I, for one, welcome the coming generations of ADD-afflicted software engineers and am excited to see the wagonloads of new “wheels” they’ll invent.
Yippee!
I was going to say “better you than me,” but once I read to the end of your post I understand the point that this actually has very high costs that are borne by the user of the product–kinda like scanning and bagging your own groceries, if you had to relearn how to do that every couple of times you went shopping. But if this is available across campus, then students will stop going to the Chemistry building when they are looking for Legal Studies.
The mapping function is certainly useful, and I hope it works well for people. I guess one solution, perhaps the best, is to get Google to be smarter about mapping within campuses. We’ll see.
But yes, the overall tendency towards recreating everything regularly, and the tendency towards software-as-a-service has some high costs that will be borne by the user, not the least of which is constant retraining, constant updates of interacting systems, and perhaps worst, the price mark-ups that come with lock-in to a system where saying “enough already” is never an option.
I also think this will create generations of computer programmers and users who, not knowing a stable system, will never feel control or mastery over their tools.
Funny you should mention the supermarket checkout problem. I was just ranting about that last night. The supermarkets have rushed in to bring us automated checkout with all its attendant costs for the shopper, but still has not adopted a single queue with dispatch to the next free checker at the end. You can file that under “WTF?!” and “why do supermarkets hate customers so much?”
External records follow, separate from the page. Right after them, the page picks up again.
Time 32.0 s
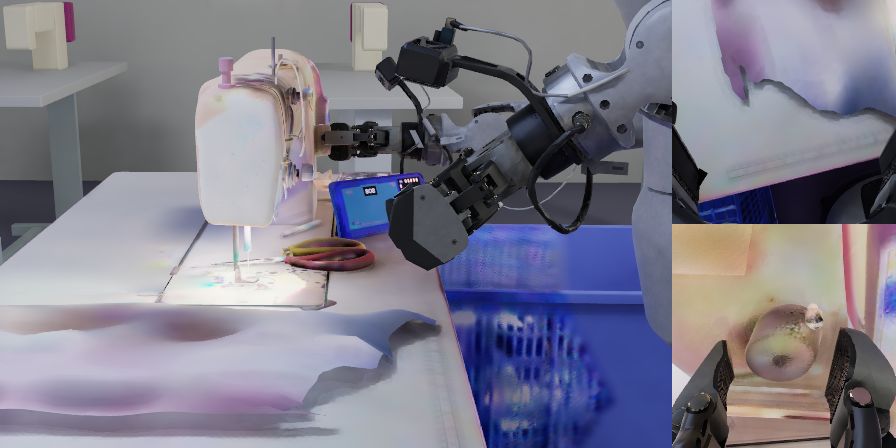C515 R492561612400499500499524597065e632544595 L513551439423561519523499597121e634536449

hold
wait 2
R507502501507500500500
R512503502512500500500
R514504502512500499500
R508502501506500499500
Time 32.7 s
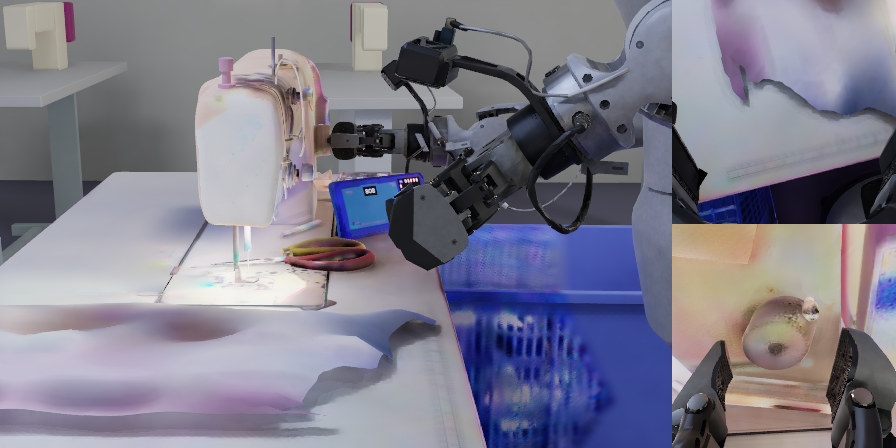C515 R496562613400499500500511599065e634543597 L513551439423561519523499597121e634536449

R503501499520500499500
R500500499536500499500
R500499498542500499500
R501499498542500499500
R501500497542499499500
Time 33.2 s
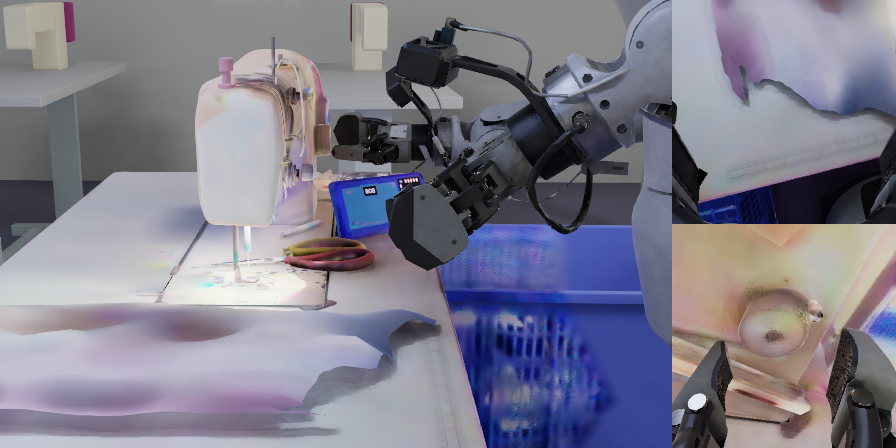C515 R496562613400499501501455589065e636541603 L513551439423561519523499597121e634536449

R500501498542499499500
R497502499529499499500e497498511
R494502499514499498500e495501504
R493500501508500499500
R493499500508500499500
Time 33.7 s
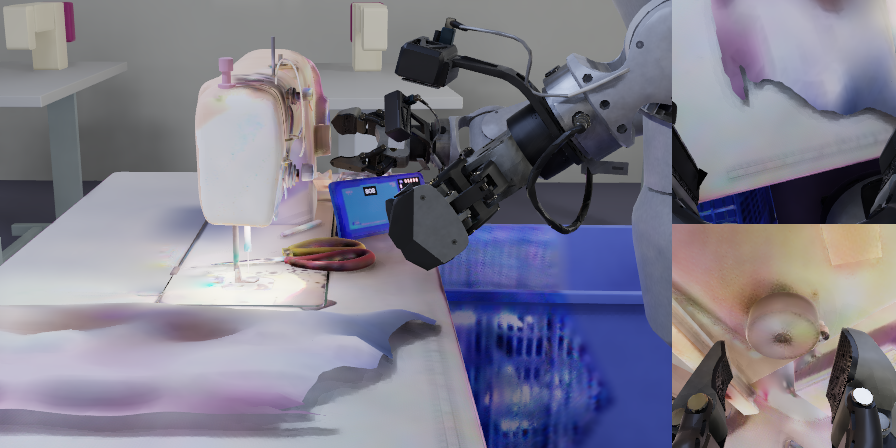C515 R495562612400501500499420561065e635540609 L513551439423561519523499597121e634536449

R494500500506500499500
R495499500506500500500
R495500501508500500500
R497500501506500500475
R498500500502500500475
Whole paycheck near my work almost uses the single que approach (two lines that feed into a single “go to this teller”).
I did not understand most of the technical terms (api?) but completely recognize the problem. At some point stability will become a flashy new product…
API is “application programming interface” and it basically are all the functions that are available for programmers to use. For example, an API for Google Calendar might provide functions for creating, deleting, and listing events. From that you could write you own calendar program that would always be synced with a Google Calendar.
Learning to program is probably more about learning the available APIs than it is about learning the language. Programming languages tend to be small potatoes compared to some of the more complex APIs. In fact, some APIs do not even care what programming language from which you call them.
Which is all fine, except APIs for things on the Internet seem to be largely sturm und drang.
Open source in general has a problem with unstable APIs. I did a Ruby/Rails app years ago and it’s still in use every day, but I’m stuck on a 5-year-old version of Rails with no cost-effective way to move forward. And nobody wants to support that. About the only time you find LTS open-source is when it’s corporate sponsored, e.g. Ubuntu. Opposite extreme, ddwrt doesn’t have stable versions ever — the developers say to use their nightly builds and report bugs.
OSS is simultaneously worse and better. Better, because worst case, you can keep running the version you have, and can even get the source to fix bugs or add features. It’s worse because of the reasons you suggest: volunteers code according to their needs and whims. But if you rely on external services that are also open-source, based, then, I agree, you are in for a world of hurt. Your program will break, early and often.